Après la signature du traité de Maastritcht, pour continuer la participation à la construction européenne sans abandonner ces valeurs constitutionnelles, la Cour a mis en place une ligne de conduite de la jurisprudence nationale dite « so lange » (qui signifie en allemand « aussi longtemps que »). Elle s’autorise, par ce biais, un recours contre les normes et actes communautaires « tant que » les Communautés Européennes n’assureront pas une protection des droits fondamentaux équivalente à la Loi fondamentale allemande.
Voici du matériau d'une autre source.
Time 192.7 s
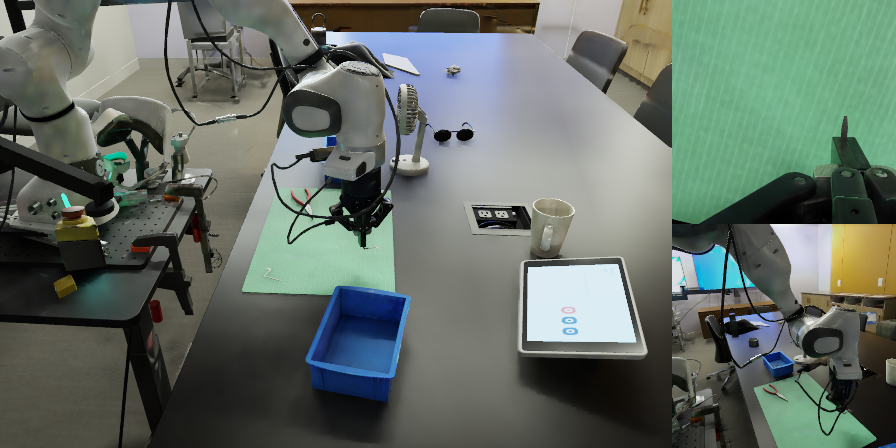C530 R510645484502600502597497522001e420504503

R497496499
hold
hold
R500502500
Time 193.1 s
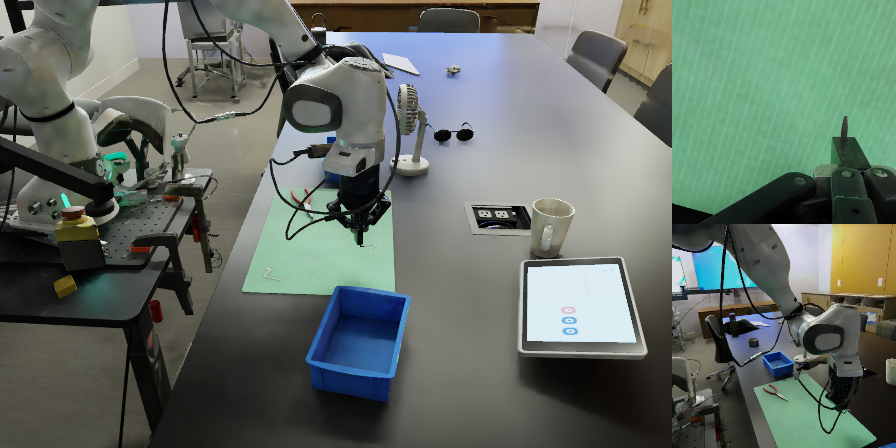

Cette procédure Solange I établie en 1974 est modifiée en 1986 en une procédure variante, Solange II. Constatant en effet une avancée en terme droits européens, elle accepte « aussi longtemps que » les droits fondamentaux sont garantis par le droit européen, de cesser le contrôle de la constitutionnalité des lois européennes.
Néanmoins, la Cour de Karlsruhe s’accorde, par ces procédures, un droit de véto contre la primauté du droit européen. Elle a la possibilité, si le droit communautaire allait à l’encontre de la Constitution nationale, de refuser d’appliquer les normes européennes, supposées pourtant supérieures hiérarchiquement dans la cadre de la construction d’une Communauté européenne.
Ce cas de figure est par exemple survenu dans le cas de l’affaire sur le mandat d’arrêt européen en 2005.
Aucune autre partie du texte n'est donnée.